勇也は特にその場を一歩も動かず、彼らを撃退したのだから。
「……時間の無駄だって。いいから、早く勇者を出してくれ。これ以上、無様な姿を晒したくはないだろう?」
「粋がるな、この若造が!!」
今度は勇也を囲んでいた全騎士達が、勇也へと一斉に襲いかかった。
勇也は軽く溜息をついたあと。
突如、その姿を消した。
雷光一閃。―――まさに一瞬の出来事だった。
最初に倒れた騎士達と同様に全ての騎士達が地面に倒れ気絶した。
「……こうなったら、出てくるまで徹底的に暴れるとするか」
雷光の如き速さで騎士達を気絶させた勇也は、そのまま上層を目指し歩いていく。
…………
……
…
襲撃者の存在は直ぐさま、城内に伝わった。
BNo.の上位階級者達は慌てふためいていた。
「オーラル王国始まって以来、前代未聞ですぞ!」
「おい! お前のテリトリー範囲だろう! 早く奴を止めよ!」
「それを言うなら、止められず上層に通したお前の責任だろうが!」
オーラル王国を束ねるBNo.の十一人。
立場で言えば、元老院というところである。
彼らはお互いに責任を押しつけるだけで、何の打開策も見出せずにいた。
挙げ句の果てには
「くそ! こんなとき、イデント宰相は何をしている!」
この場にいないイデント宰相に責任を押しつけようとしていた。
イデント宰相は所用のため、しばらくの間、国を留守にしていた。
普段から口うるさいイデント宰相がいなくなることで、喜んで出国を促したBNo.達だったが、自分達に危険が及ぶと、有能なイデント宰相に縋ることしかできない無能な老人達。
この人達がオーラル王国を統べているのだと思うと、国民含めて哀れとしか言いようがない。

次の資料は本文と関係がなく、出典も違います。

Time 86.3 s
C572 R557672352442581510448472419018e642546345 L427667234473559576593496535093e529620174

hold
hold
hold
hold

ちなみに、ANo.の無能な王族は既に自分だけ安全な場所に退避していた。
「ええい! こうなれば、勇者を差し出せばよかろう!」
BNo.の一人が声高々に叫んだ。
同時に他の老人達も「そうだ! そうだ!」と後に続いた。
「誰か『光の勇者』をここに呼べ!」
号令と共に、光の勇者の出立が告げられた。
…………
……
…
「全く、何故僕が兵士のような真似事を……」
上層の広間。
一人真ん中でボツンと佇む原の姿があった。
昨日、生き残った玩具をどう虐めようか、考えていたときに、急遽、BNo.から呼び出しを受けたため、現在の原はとても不機嫌だった。

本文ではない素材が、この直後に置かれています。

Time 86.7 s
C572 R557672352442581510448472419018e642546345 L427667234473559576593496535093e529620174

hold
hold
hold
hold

「……イデント宰相が帰ってきたら文句を言っておかなきゃ……うん!?」
原の目の前に一人の少年の姿が見えた。
金色の髪に、透き通る碧の瞳。
一目見れば、誰もがイケメンだと言わんばかりの日本人離れした容姿。
「お前か、侵入者は? 僕がお前が望む勇者だが、一体なんのようだ?」
「先生一人だけか? あと三人いるはずだが?」
「アイツらは死んだよ……悲しい事故だった~」
初めて会ったはずの少年。
しかし、どこかで聞いたことのある声に少し戸惑いの表情を見せた原だったが、
あの口五月蝿い生徒達を殺したときのことを思い出し、思わず下衆た笑みを表情に出した。
「―――ッ! その表情! 先生、まさかみんなを!」
原の不気味な笑みを見て、勇也は最悪な事態に勘付いた。
「さあ、僕にはよくわからないねッ!」
動揺した勇也のスキをついて、原が襲いかかった。
不意打ちをつかれた勇也だったが、軽々と原の大剣を躱す。
「その神具の力! アンタ、生徒達を殺して力を得たな!」
「……ほう、随分神具に詳しいみたいだね、キミ」
勇也の強さを感じ、原は少し警戒を深める。
「……最低だよ、アンタ。アンタは人としてやっちゃいけないことをしたんだぞ!」
光の速さで勇也が原の真横を通り過ぎた。
原の後方へと瞬時に移動した勇也の手元には、どこから取り出したのか刀を持っていた。
「?」
原には何も見えなかった。
何も感じることができなかった。
原の右腕が神具と共に黒焦げになっていることを。
「―――ッ!! グゥワァアア!!」
痛感がようやくフィードバックされ、原が絶叫を上げた。
だが、勇也の攻撃は続いた。
「……楽にはさせん!」
「ヒィーー!!」
勇也が振るう光速の刀舞が原の身体を何度も捉える。
宣言通りに原の身体に致命傷となる傷はつけられなかった。
だが、原の身体には無数の傷が刻み込まれた。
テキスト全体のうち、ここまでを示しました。